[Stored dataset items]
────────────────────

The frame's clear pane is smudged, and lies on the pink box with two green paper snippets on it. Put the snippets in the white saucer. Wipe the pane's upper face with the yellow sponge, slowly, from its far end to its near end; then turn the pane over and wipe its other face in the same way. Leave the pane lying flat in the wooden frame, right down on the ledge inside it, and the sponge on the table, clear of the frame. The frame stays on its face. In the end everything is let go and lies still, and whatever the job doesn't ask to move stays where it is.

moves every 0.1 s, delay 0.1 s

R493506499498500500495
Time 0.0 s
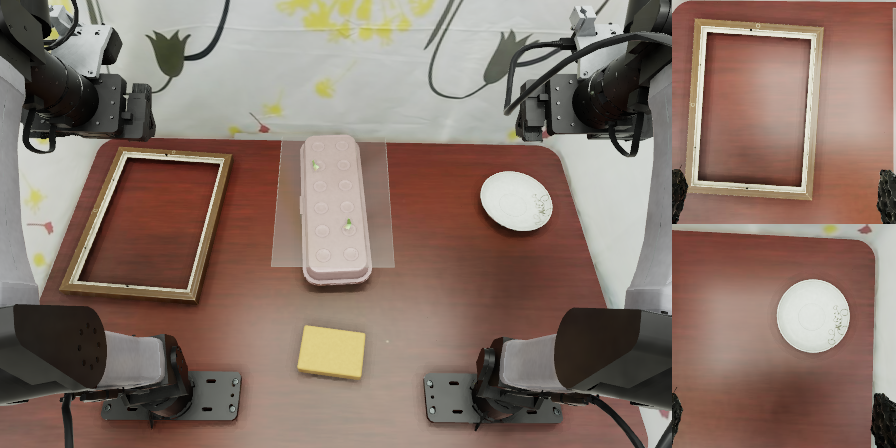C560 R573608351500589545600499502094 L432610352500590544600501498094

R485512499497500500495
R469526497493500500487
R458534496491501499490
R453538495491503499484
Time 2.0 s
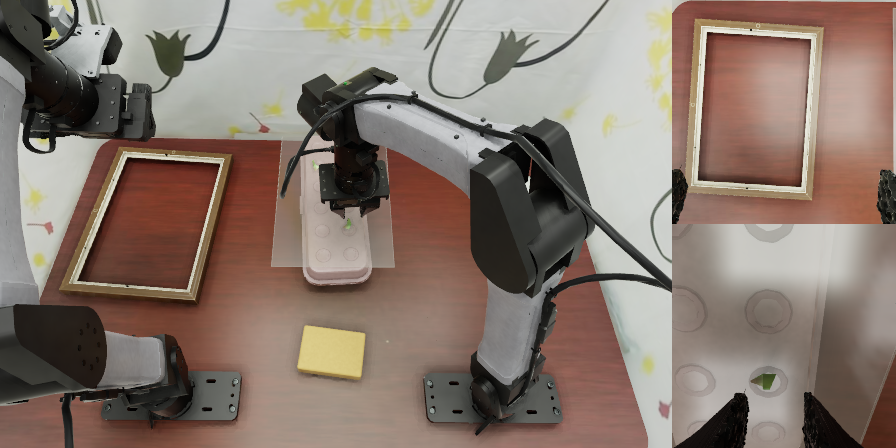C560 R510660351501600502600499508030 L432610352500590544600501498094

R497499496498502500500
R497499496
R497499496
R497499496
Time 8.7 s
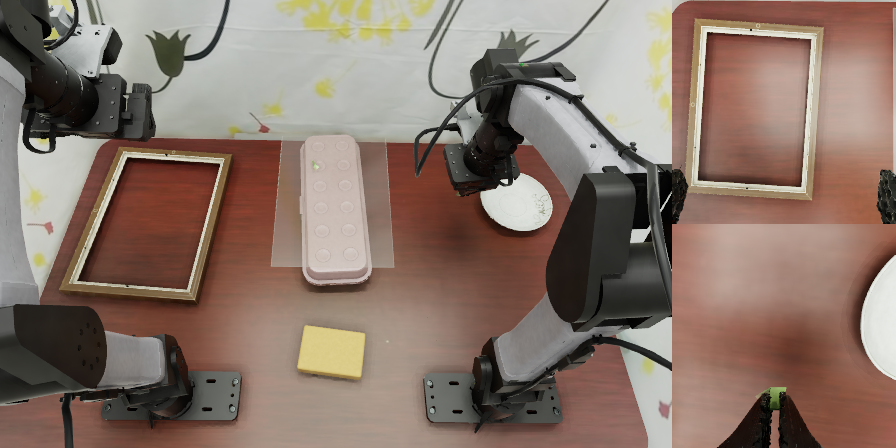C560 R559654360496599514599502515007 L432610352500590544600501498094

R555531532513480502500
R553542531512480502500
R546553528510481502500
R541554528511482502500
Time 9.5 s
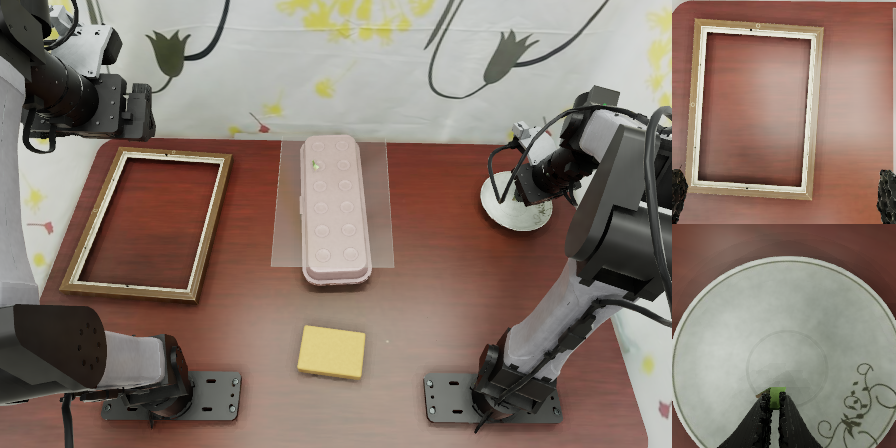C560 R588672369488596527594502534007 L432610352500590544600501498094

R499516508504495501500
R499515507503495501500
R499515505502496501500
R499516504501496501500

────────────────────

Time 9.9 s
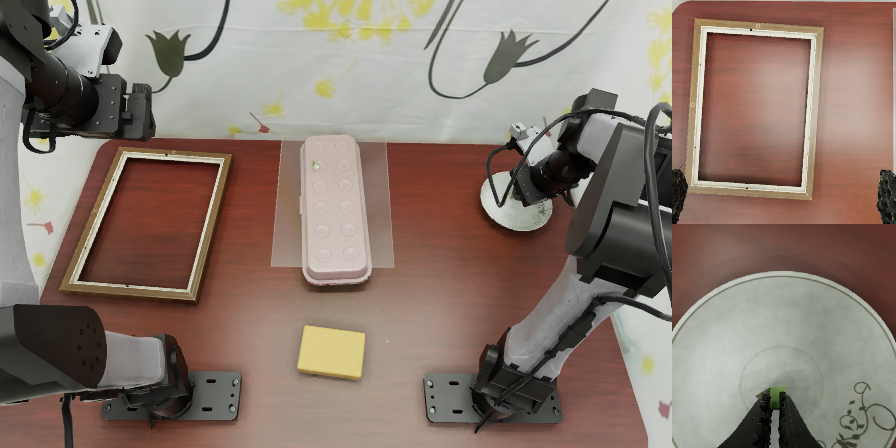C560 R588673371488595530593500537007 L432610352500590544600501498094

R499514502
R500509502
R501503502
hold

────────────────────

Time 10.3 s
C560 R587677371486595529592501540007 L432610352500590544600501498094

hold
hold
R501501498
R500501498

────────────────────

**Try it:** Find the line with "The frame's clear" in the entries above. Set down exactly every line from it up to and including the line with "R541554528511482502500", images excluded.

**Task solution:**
The frame's clear pane is smudged, and lies on the pink box with two green paper snippets on it. Put the snippets in the white saucer. Wipe the pane's upper face with the yellow sponge, slowly, from its far end to its near end; then turn the pane over and wipe its other face in the same way. Leave the pane lying flat in the wooden frame, right down on the ledge inside it, and the sponge on the table, clear of the frame. The frame stays on its face. In the end everything is let go and lies still, and whatever the job doesn't ask to move stays where it is.

moves every 0.1 s, delay 0.1 s

R493506499498500500495
Time 0.0 s
C560 R573608351500589545600499502094 L432610352500590544600501498094

R485512499497500500495
R469526497493500500487
R458534496491501499490
R453538495491503499484
Time 2.0 s
C560 R510660351501600502600499508030 L432610352500590544600501498094

R497499496498502500500
R497499496
R497499496
R497499496
Time 8.7 s
C560 R559654360496599514599502515007 L432610352500590544600501498094

R555531532513480502500
R553542531512480502500
R546553528510481502500
R541554528511482502500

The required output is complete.